Fordham Senior Researches What Drives Our Brains and Our Responses


Ruby Setara, FCRH’23 is studying a specific type of neuron, called the ventral pallidum cholinergic projection neuron (VP-CPNs). (Courtesy of Ruby Setara for The Fordham Ram)

For the past two years, Ruby Setara, FCRH ’23, has been working in Dr. Eduardo Gallo’s Neurobiology of Motivated Behavior Lab, studying the specifics of what inside our brains drives our responses and behaviors. In particular, Setara, who is studying biological sciences, is looking at a specific type of neuron, called the ventral pallidum cholinergic projection neuron (VP-CPNs).
According to Setara, understanding the underlying brain mechanisms that drive humans is key to learning more about certain brain disorders like ADHD, depression and substance abuse disorders, because they all have motivational impairment. “When we understand this, we can understand how to treat them.”

The VP-CPNs that Setara studies are located in the ventral pallidum region of the brain, which works by projecting neurons into other parts of the brain that are known to be associated with cue processing and driving motivated behavior. However, Setara said that these VP-CPNs are not commonly studied in research today, so their role in motivating behavior has not been explored completely.

Previously, Setara received two summer undergraduate research grants to study these VP-CPNs. After her previous research on this topic, she came to conclusions that ultimately led her to have more questions than answers about the role of these neurons in driving motivated behavior. Setara found that VP-CPNs were not required in cue-linked behavior, nor were they required for cue-mediated reinstatement of behavior. This led her to her most recent study that she has been conducting this semester with the Len Blavatnik Research Fellowship. Currently, Setara is working with a cohort of mice that have an optic fiber implanted in their brains to investigate how VP-CPNs act in response to cues, cue-seeking behavior or to the reward itself. “We can use that connection from the mouse with fiber photometry equipment to visualize those neurons as the mouse is literally doing the behavior task, which is super helpful, because you can see… in real-time,” said Setara.

Setara ran the mice on a task of receiving a reward when they pressed a lever. The goal of this was to see if VP-CPNs were required in reward-predicting stimuli, is a light cue, reward-seeking behavior. When the mice pressed the level, they received milk as a reward. Setara analyzed these signals while the mice were doing the task, and then changed up some of the conditions of the experiment, for instance, pre-feeding the mice with their reward prior to completing the task, which would devalue the reward, or watering down the milk to make the reward less palatable for the mice.

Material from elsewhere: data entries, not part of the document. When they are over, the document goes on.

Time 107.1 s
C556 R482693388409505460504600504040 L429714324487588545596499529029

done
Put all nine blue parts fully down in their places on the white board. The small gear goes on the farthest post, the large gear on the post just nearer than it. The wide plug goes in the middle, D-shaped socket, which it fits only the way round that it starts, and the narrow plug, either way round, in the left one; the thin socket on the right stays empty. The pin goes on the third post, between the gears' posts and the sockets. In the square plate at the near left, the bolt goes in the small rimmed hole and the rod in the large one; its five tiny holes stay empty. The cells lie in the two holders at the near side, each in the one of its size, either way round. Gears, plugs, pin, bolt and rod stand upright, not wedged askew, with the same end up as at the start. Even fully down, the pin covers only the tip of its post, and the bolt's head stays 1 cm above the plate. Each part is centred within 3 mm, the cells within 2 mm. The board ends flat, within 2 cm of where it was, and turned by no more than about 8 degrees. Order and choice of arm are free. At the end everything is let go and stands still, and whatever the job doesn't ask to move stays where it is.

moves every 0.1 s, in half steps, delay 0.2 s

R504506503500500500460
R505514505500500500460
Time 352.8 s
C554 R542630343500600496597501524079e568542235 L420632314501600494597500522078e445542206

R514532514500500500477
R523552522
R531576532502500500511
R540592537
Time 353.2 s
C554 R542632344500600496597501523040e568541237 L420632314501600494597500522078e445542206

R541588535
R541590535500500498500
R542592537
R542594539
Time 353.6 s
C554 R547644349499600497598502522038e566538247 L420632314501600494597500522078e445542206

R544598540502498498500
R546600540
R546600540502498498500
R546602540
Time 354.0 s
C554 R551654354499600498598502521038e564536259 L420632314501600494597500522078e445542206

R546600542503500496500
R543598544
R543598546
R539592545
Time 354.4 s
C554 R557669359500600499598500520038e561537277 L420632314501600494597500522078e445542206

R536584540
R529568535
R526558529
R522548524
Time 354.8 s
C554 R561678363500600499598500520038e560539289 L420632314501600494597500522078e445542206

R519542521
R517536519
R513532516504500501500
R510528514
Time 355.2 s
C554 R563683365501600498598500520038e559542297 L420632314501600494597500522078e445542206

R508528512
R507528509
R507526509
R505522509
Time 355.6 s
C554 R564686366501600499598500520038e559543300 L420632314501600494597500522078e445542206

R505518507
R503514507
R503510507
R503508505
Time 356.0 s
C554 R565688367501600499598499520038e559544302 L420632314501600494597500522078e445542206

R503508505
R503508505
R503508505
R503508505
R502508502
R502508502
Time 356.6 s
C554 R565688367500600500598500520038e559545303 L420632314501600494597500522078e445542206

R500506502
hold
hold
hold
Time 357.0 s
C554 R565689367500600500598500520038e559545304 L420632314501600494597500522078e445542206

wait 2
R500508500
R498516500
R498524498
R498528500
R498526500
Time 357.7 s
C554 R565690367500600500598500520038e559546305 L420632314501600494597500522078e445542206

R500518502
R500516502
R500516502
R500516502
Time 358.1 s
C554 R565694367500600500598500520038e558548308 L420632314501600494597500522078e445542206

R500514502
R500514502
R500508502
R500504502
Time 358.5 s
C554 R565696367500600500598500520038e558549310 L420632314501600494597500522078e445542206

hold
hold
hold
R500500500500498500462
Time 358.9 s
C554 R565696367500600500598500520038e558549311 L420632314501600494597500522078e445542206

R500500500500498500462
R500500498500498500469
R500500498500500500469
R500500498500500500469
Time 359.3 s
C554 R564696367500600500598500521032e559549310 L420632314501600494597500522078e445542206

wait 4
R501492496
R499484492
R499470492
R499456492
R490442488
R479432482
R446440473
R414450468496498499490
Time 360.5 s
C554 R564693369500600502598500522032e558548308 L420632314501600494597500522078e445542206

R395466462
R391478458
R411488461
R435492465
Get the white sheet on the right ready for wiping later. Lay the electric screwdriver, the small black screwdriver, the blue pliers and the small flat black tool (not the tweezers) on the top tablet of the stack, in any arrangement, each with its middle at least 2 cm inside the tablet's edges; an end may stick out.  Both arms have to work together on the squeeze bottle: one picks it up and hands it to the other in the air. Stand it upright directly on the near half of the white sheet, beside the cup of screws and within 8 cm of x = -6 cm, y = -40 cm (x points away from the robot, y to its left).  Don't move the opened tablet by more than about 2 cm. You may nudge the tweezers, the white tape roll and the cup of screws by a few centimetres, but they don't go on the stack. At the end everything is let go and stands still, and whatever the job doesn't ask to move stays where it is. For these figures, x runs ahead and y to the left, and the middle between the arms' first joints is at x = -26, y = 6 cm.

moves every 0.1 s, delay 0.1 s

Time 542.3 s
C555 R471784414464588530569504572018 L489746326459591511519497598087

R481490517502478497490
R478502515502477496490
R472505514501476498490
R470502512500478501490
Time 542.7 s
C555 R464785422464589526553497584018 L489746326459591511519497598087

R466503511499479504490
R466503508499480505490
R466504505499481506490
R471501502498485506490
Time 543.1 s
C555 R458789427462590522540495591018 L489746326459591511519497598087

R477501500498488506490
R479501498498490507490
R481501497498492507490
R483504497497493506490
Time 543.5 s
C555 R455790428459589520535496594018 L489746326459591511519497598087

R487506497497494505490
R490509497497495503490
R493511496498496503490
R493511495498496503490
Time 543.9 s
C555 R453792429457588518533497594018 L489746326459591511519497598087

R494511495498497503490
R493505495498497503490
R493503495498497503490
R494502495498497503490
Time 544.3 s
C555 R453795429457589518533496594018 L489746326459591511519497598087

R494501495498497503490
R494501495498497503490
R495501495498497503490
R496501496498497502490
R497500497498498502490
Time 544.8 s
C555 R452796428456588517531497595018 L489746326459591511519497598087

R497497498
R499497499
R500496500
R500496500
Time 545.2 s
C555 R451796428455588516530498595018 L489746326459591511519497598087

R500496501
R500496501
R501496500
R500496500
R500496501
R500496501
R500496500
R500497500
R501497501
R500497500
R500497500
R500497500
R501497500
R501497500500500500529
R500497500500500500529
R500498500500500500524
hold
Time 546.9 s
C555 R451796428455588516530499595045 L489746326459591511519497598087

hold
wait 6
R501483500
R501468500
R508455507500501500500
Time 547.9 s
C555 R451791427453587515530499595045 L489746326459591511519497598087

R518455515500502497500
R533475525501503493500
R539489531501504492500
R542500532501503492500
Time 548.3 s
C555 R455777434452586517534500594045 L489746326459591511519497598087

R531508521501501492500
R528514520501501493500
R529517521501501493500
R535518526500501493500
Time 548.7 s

Setara finished running the experiments for this portion of the lab and is currently analyzing the data that she collected. “I’m doing a lot of sorting [for] each trial of the behavior task… so it’s a lot of data parsing and a lot of comparing across mice and combining cohorts just to get a concrete answer to my question,” said Setara.

Thus far in her data analysis, Setara has been able to preliminarily see that VP-CPNs fire more robustly in response to reward-seeking behavior, which is when the mouse presses the lever, and for the reward itself, but not as much for the cue, which is when the light turns on. “This kind of supports what I found in my summer 2022 project, where I saw that… these neurons weren’t required in a cue-linked task, so my data kind of supports that there’s negligible activity at the cue, but on… cue-seeking and the reward itself, there’s a lot more activity,” said Setara.

Setara said she hopes to complete her data parsing by the FCRH Undergraduate Research Symposium so that she can share some of her preliminary results and findings. She also said she wants to get her research published in a neuroscience journal. In the future, Setara said she wants to have a career in research, and working as a part of this lab has allowed her to foster a love for neuroscience that goes beyond the classroom. She said she has accepted a job to work as a researcher at Mt. Sinai studying a rare brain tumor, which will allow her to continue her work in neuroscience research but delve into a different topic.

Speaking more broadly, Setara said she hopes that her research will lead to a greater understanding of the processes inside the brain regarding motivated behavior. “The more we understand what goes on inside, the more we can target certain behaviors and whatnot, whether it be through drug therapies that target specific neurons or even behavior therapies that can target motivational disfunction; I feel like the research has a lot of potential for finding out what even drives these processes in the first place because we don’t even know, and when we don’t know what causes this, it gets even harder to treat it,” said Setara.